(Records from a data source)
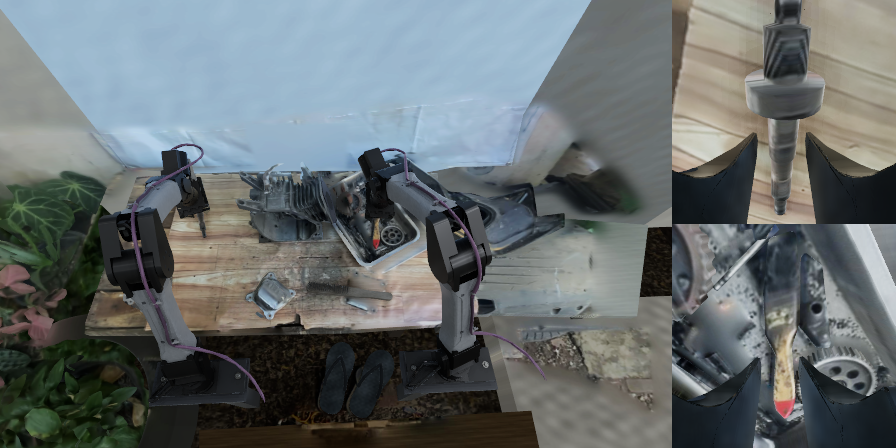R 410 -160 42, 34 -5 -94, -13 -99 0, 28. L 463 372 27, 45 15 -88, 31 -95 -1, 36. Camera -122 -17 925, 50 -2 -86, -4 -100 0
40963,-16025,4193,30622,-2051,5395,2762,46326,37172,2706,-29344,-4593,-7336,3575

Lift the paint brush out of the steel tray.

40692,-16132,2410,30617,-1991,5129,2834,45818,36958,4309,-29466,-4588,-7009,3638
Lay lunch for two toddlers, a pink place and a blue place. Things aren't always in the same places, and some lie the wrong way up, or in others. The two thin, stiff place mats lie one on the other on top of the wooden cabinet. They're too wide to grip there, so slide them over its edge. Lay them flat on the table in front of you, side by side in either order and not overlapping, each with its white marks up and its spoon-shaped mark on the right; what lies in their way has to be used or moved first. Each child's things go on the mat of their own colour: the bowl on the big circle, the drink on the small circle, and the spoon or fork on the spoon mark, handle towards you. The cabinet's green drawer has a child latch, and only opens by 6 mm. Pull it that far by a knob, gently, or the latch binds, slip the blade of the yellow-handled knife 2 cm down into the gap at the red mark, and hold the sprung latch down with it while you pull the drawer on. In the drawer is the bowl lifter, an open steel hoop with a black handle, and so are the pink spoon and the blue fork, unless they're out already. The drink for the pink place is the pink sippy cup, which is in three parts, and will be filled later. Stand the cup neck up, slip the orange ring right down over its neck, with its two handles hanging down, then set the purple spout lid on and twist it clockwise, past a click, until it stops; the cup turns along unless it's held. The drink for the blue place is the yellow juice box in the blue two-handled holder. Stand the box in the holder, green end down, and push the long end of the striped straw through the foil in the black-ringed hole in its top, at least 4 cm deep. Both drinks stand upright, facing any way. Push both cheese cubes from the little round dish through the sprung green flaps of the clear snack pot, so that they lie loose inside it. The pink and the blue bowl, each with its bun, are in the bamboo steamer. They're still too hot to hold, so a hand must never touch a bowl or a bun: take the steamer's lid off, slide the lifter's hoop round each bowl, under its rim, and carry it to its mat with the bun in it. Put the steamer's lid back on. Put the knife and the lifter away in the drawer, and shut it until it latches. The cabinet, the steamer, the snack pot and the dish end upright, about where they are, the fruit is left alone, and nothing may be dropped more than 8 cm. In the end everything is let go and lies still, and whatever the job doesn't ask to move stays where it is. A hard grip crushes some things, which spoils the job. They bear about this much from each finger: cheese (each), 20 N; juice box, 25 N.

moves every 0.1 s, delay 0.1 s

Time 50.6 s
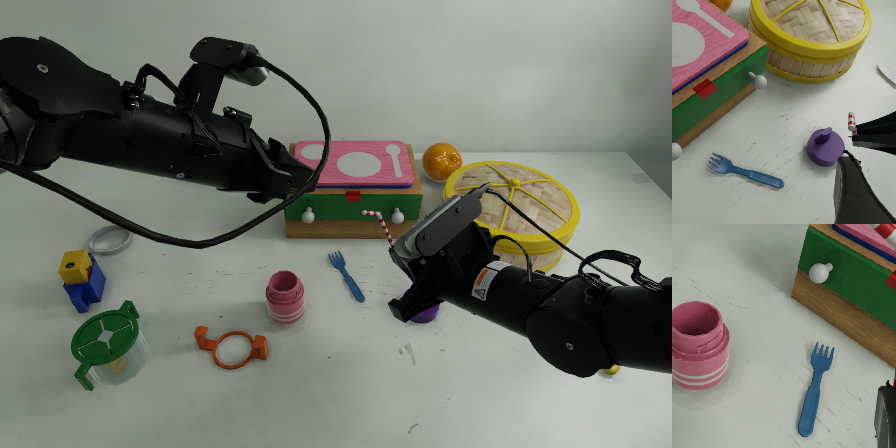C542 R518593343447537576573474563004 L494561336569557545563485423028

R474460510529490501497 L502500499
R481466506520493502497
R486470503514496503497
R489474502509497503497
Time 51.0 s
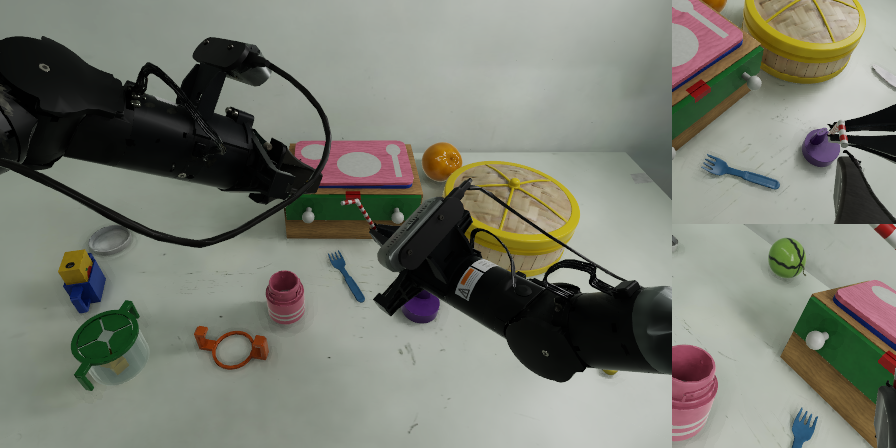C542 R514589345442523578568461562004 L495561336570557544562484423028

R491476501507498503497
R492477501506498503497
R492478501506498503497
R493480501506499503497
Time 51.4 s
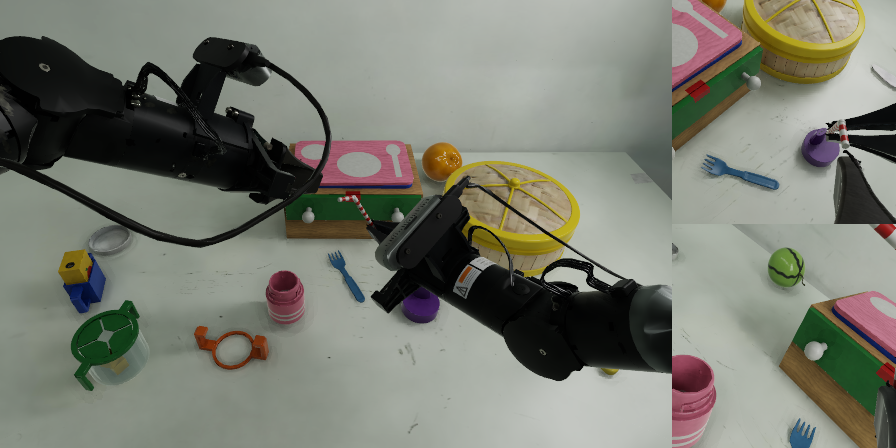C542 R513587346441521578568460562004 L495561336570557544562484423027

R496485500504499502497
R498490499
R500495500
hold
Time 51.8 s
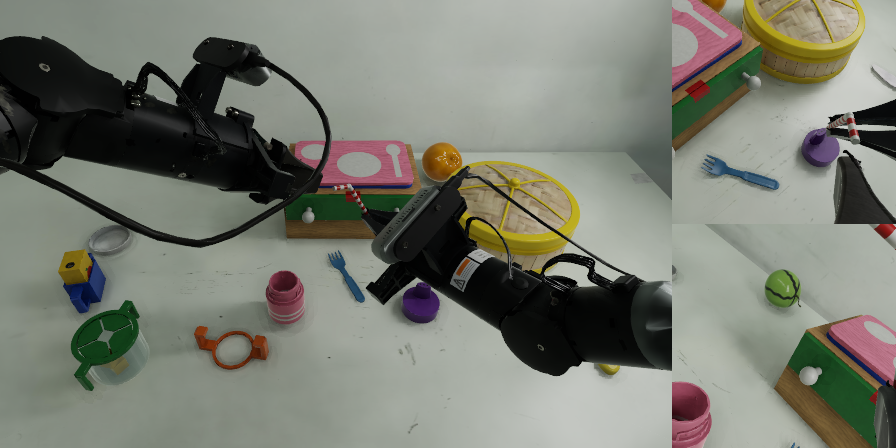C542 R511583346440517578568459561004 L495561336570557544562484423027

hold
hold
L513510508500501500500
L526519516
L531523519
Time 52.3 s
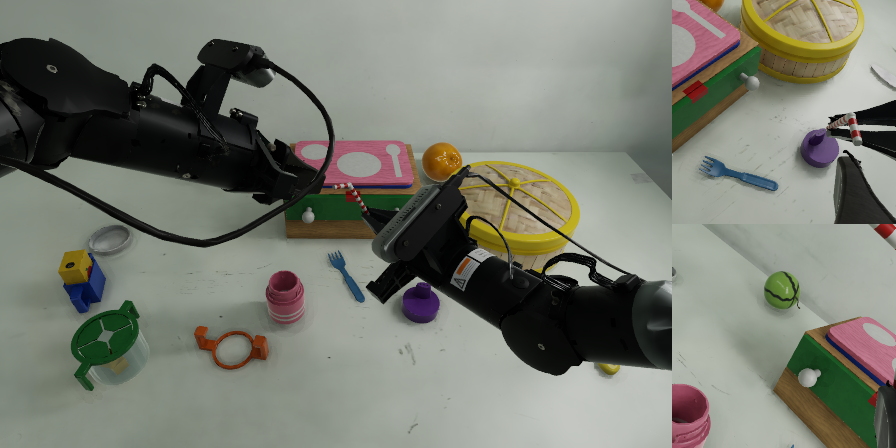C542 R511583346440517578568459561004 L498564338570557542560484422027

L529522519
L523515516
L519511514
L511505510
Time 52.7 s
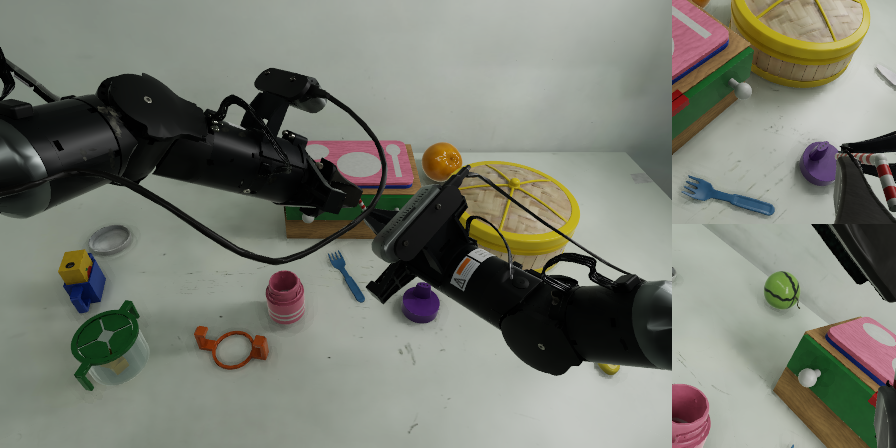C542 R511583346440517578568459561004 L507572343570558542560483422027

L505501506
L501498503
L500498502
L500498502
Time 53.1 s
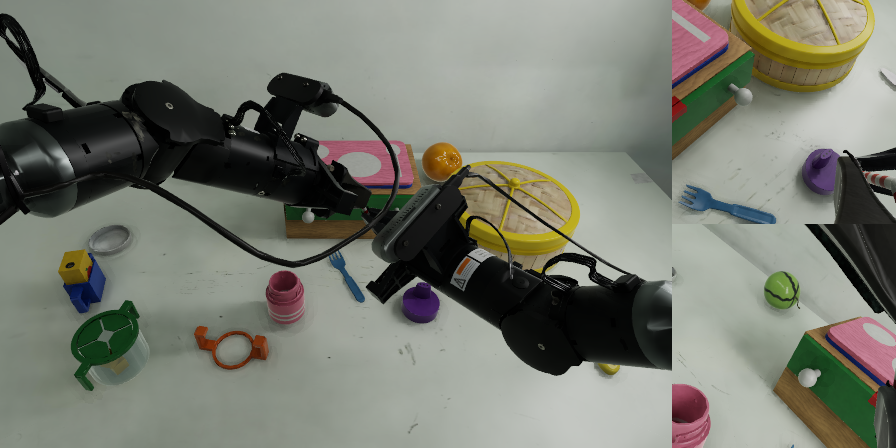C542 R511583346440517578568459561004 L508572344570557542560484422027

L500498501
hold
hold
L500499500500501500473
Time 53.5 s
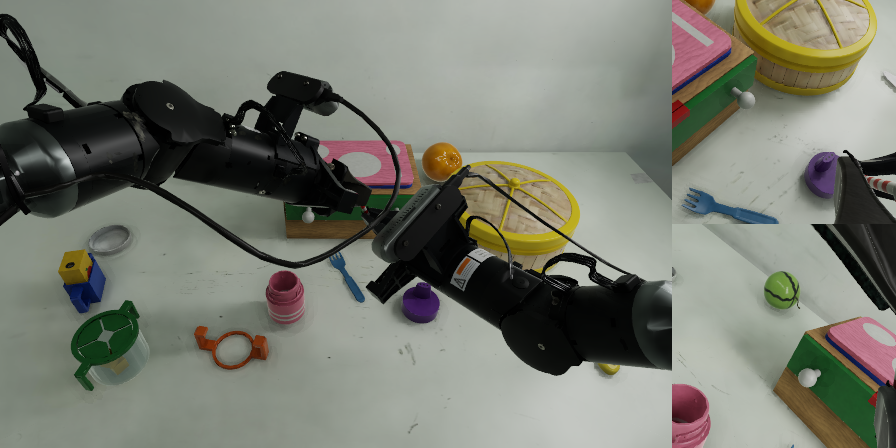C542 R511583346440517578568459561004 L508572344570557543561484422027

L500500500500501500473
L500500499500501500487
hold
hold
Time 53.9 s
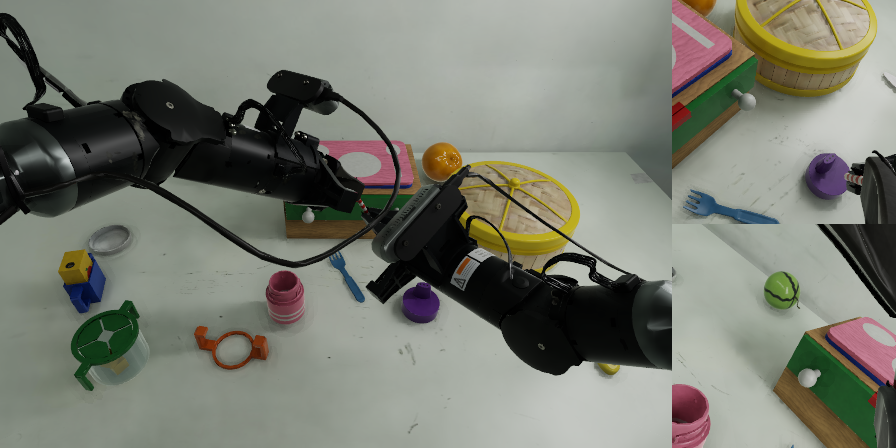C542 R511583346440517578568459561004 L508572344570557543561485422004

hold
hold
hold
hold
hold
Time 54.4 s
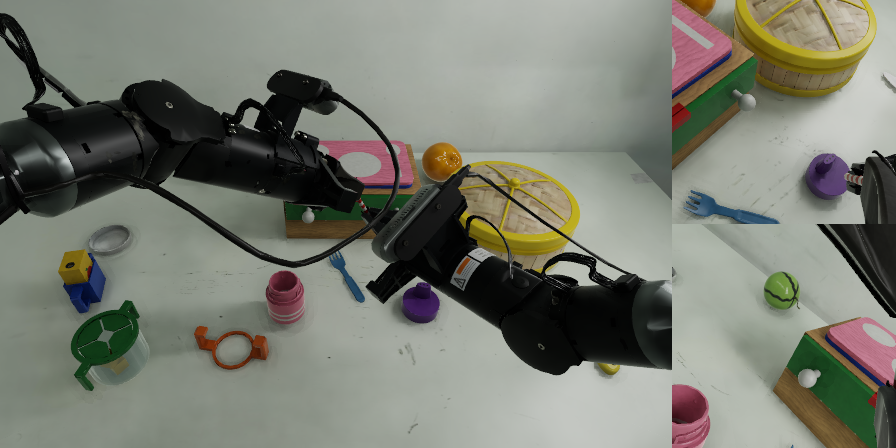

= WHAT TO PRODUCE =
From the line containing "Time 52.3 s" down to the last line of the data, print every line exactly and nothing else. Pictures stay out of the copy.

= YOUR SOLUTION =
Time 52.3 s
C542 R511583346440517578568459561004 L498564338570557542560484422027

L529522519
L523515516
L519511514
L511505510
Time 52.7 s
C542 R511583346440517578568459561004 L507572343570558542560483422027

L505501506
L501498503
L500498502
L500498502
Time 53.1 s
C542 R511583346440517578568459561004 L508572344570557542560484422027

L500498501
hold
hold
L500499500500501500473
Time 53.5 s
C542 R511583346440517578568459561004 L508572344570557543561484422027

L500500500500501500473
L500500499500501500487
hold
hold
Time 53.9 s
C542 R511583346440517578568459561004 L508572344570557543561485422004

hold
hold
hold
hold
hold
Time 54.4 s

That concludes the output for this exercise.